Directional selection

  • Occurs when one extreme phenotype is favoured over other phenotypes
  • This happens when the environment changes in a particular way such as :
Biotic  Abiotic 
Predators Temperature
Food pH
Competition Weather

The original population, in this example are non-resistant bacteria. The Population after selection are resistant to bacteria.

The remaining bacteria of the original bacteria has a mutation (extreme phenotype) which allowed them to become resistant

The new bacteria replicate rapidly, thus overtaking the population of the old bacteria whilst also having the resistant phenotype.

Stabilising (normalising) selection

  • Occurs when the immediate phenotype is selected over extreme phenotypes
  • Extreme phenotypes such as overly small or overly big do not likely carry their genes on
  • The result is a ‘normal range’ is produced
  • This could be, for example birth mass, where a low mass has an increase chance of mortality but equally a high mass also has an increased chance of mortality. As a result the middle (being the normal) survives and thus the extreme phenotypes are removed.

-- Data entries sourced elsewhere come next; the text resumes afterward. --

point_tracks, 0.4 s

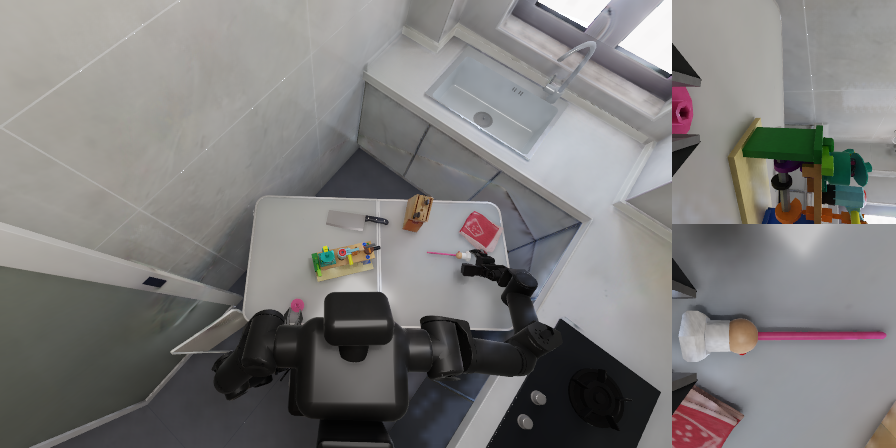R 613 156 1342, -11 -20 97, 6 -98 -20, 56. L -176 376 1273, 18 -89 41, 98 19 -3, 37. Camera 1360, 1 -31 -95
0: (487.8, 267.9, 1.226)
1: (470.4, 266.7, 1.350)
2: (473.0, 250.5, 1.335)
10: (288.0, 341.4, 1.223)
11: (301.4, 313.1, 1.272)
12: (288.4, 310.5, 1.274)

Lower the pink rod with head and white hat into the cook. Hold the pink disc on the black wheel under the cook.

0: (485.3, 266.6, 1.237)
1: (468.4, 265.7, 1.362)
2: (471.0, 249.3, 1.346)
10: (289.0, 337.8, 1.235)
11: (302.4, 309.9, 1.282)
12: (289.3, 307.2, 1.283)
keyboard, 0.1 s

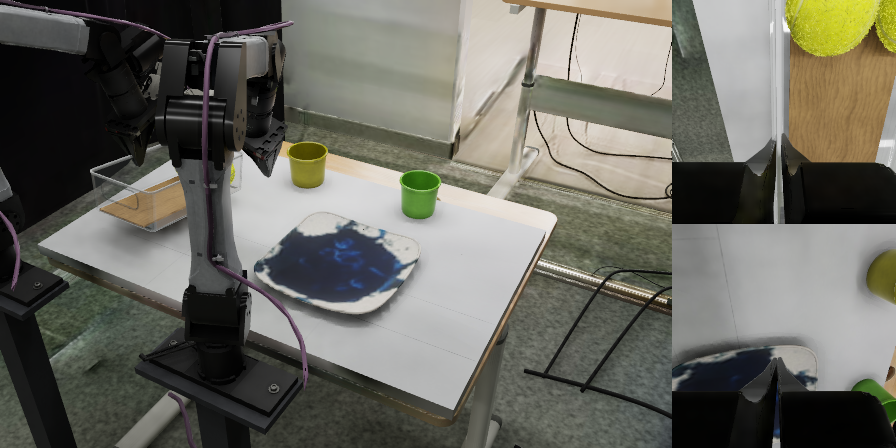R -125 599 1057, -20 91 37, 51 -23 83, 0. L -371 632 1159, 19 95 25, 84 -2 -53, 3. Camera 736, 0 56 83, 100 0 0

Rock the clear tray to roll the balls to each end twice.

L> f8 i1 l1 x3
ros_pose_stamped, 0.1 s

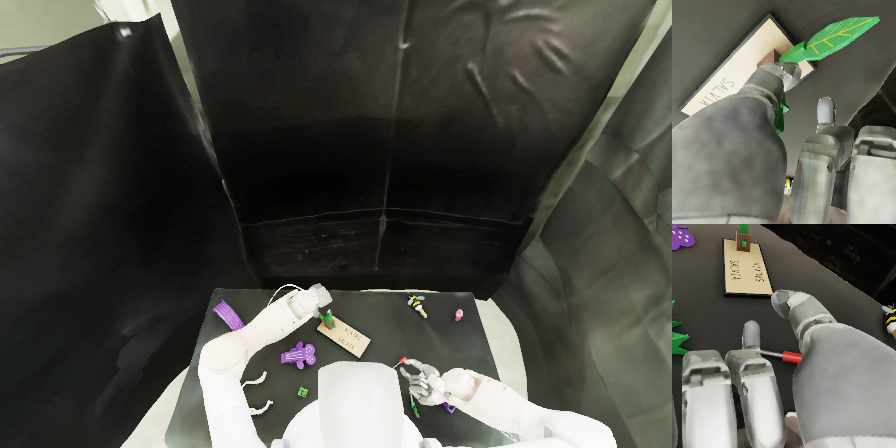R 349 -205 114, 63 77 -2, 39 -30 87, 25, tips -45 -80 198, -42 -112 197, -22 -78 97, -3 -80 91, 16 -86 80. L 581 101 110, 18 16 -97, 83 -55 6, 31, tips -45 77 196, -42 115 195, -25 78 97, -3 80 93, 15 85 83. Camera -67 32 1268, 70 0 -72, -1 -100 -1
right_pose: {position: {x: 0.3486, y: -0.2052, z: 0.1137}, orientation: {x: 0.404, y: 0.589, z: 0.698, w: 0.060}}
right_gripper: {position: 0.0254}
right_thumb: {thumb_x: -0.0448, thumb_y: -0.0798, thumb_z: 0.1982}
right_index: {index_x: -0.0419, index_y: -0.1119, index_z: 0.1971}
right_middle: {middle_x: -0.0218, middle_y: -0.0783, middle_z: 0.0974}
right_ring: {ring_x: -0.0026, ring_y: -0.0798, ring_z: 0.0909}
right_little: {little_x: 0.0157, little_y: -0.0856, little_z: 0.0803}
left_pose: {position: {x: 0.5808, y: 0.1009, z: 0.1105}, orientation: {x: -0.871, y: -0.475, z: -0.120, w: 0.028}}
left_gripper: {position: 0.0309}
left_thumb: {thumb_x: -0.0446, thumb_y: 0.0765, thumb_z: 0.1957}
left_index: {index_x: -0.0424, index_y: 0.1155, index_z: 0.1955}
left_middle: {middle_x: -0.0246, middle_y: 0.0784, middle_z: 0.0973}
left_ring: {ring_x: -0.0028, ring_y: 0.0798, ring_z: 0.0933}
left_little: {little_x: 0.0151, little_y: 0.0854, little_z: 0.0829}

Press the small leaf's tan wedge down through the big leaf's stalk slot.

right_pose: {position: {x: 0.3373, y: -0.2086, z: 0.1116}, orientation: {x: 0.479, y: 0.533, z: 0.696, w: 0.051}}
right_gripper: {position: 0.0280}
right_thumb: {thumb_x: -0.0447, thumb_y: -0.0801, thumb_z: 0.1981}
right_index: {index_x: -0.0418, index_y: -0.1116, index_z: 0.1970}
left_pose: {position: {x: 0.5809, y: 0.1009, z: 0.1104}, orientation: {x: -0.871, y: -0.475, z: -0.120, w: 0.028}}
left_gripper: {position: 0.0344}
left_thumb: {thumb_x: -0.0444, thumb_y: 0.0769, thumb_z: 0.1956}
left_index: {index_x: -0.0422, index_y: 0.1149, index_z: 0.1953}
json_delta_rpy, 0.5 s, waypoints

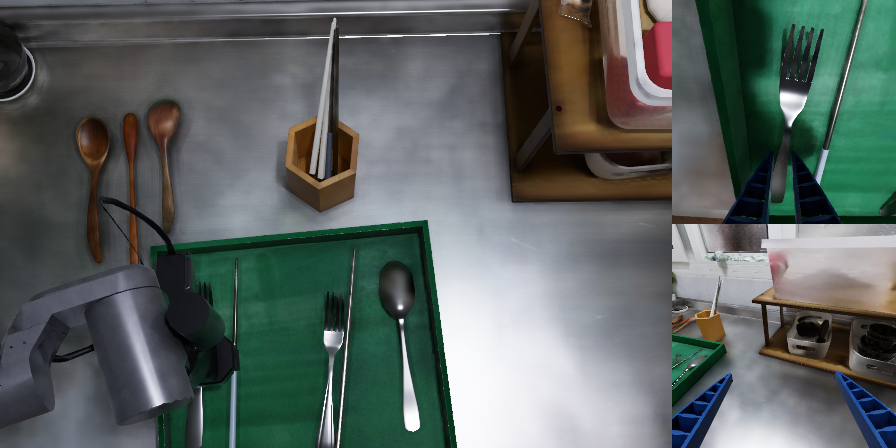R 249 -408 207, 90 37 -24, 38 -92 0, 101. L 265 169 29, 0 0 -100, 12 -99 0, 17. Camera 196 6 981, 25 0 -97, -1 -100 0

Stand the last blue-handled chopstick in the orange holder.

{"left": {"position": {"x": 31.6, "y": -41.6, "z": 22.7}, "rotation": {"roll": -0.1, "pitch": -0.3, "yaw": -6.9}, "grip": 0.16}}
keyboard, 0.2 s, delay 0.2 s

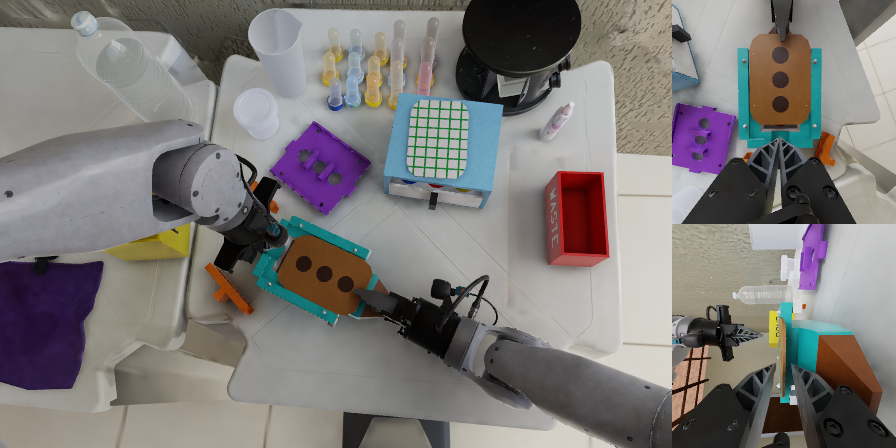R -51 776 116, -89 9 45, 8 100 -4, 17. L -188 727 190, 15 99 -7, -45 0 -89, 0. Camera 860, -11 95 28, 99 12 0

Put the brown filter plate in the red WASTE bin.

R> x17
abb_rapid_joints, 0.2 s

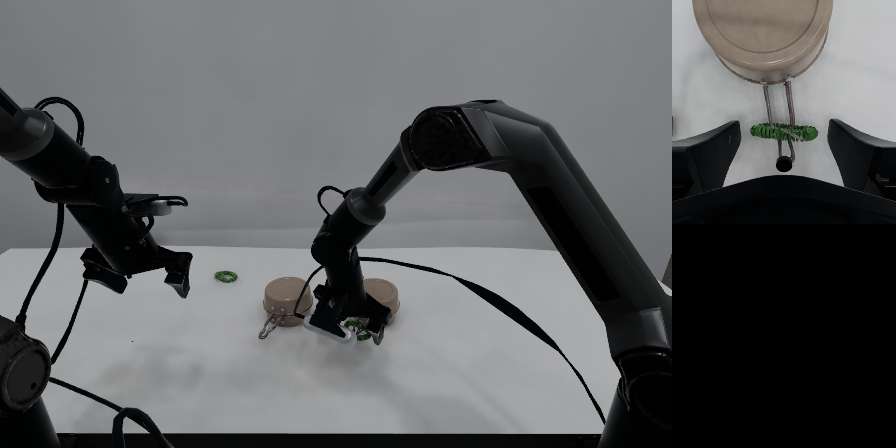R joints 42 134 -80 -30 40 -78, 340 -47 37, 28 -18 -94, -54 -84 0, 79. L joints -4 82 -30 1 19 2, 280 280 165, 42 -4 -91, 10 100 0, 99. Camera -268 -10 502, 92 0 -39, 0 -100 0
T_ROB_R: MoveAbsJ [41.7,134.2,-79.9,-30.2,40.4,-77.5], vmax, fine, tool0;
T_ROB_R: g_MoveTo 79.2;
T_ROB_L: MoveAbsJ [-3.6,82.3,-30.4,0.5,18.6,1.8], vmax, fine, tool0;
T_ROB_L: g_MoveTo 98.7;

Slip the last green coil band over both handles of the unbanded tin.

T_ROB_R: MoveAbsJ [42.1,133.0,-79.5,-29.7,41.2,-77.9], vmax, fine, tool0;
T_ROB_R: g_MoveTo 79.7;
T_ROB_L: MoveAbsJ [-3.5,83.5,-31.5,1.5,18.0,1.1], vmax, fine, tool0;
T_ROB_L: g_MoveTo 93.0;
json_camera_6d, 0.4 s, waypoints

The original population, for example had a wide range of birth masses. However the extreme phenotypes do not carry their gene onwards due to an increased chance of mortality.

The result is the population after selection have a ‘normal range’ where mortality rate decreases as there is a reduced number of ‘extreme’ birth masses.


Species and Taxonomy

Species and Taxonomy

Classification: The arrangement of organisms into group of various sizes on the base of shared features

Taxonomy: A form of classification that focuses on physical similarities between different species for naming and classification

Phylogeny: The classification of organisms by their evolutionary relationship so that every group shares a common ancestor

Binomial System

 Universal system based on Latin

 The first name, known as the generic name, denotes the genus to which the organism belongs to (equivalent to someone’s last name)

 The second name, known as the specific name, denotes the species to which the organisms belongs to. This name is unique to the species (Equivalent to someone’s first name)

Rules of the Binomial System

 The names are printed in italics (or underlined if handwritten) as they are scientific names

 The first letter of the generic name is upper case but the first letter of the specific name is lower case

 If the specific name is not known, it can be replaced with ‘sp’

 If a subspecies is found, the extra name is added to the binomial species name

e.g. Siberian Tiger = Panthera tigris altaica

where Panthera = large cat

tigris = tiger

altaica = Unique Siberian tigers


e.g. Tiger

















All members of the same species share the ability to bread among each other to produce fertile offspring

Genetic Diversity

Genetic Diversity

What is meiosis?

Meiosis is the process where the gametes are produced by cell division, however the number of chromosomes are halved (haploid). Meiosis differs to mitosis as in mitosis the cell divides only once (diploid), however the cell divides once further in meiosis (haploid)

What is Genetic Diversity?

Genetic diversity is the total number of different alleles in a population. A population is a group of the same species that live in the same area that can interbreed.

A species is a group of organisms that can reproduce with each other which produces fertile offspring.

Natural Selection

Natural selection uses the process of organisms having an allele which gives it an advantage to survive. In this example, the bisto-betularia has a light background of the lichen-covered trees on which it rests. Through the industrial revolution, the trees become more black due to soot. However, with this a new black moth appeared. The black moth was the product of a mutation that occurred due to pressures form the environment. The dark colour allows for the moth to better blend with the environment, therefore prolonging its life as predators could not see them. The moth was thus able to survive and pass its allele on. The allele frequency of the black moth results in being increased.